You're also just showing a single point in space. How does the frequency response look like at the left and the right ear??

Hi Markus, I too am of of the opinion that 1/3 doesn't describe everything there is to know about sound. Our hearing is a LOT more discriminating both in time and frequency than most studies reflect, especially our subliminal hearing... which almost no one has studied because it requires a lot of brain-wave measurements.
However, I'm also not in agreement that 1/3 oct. data is worthless and that the use of 1/3 oct makes a measurement invalid. Especially when said 1/3 octave data doesn't look all that different from the 1/12th data excepting it's prettier to look at.

As for missing any data that would prove my claim, I clearly disagree with your stance.
Although the data I have chosen to show here is limited, it is a subset which IS representative of other data that I have on hand. I could present reams of data, but this is not the place for that! I'll be happy to present more information, but please allow me to do that in the Vendor's section rather than doing it here. (I wish to respect the forum rules).

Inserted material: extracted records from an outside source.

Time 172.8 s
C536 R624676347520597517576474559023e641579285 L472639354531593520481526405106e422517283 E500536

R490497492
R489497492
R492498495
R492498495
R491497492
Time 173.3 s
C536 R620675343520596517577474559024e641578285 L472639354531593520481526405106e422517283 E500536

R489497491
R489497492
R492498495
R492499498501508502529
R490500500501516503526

As for averaged response across many points, and deviance from the average, that's one of the criteria I study the most. It's hugely important. Again, I'll be happy to post the data for this in a more appropriate place. But I will say the OB I've referenced here does pretty well in that regard.

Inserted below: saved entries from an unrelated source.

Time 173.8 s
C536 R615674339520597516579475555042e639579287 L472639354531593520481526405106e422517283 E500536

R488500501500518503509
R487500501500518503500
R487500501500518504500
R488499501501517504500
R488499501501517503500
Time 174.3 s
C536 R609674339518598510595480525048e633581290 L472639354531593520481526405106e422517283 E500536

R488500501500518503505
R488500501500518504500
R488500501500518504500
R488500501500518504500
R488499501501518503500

So, to bring this back on-topic, my contention is that while cabinet resonances and panel resonances are indeed audible, and desrving of solid construction, damping and bracing, that the room resonances are even more important, and that OB reduces the room issues significantly.

Perhaps the "absolute method" would be to measure at 1/24th octave with good conventional enclosures and my new OB design and compare extensively in 10 different rooms, and then publish the results in an 80 page white paper. But when it comes to giving helpful hints to the OP, please forgive me for not publishing "complete" data according to the criteria you state is necessary. What I've given actually IS a pretty good indicator, if only you have eyes to see.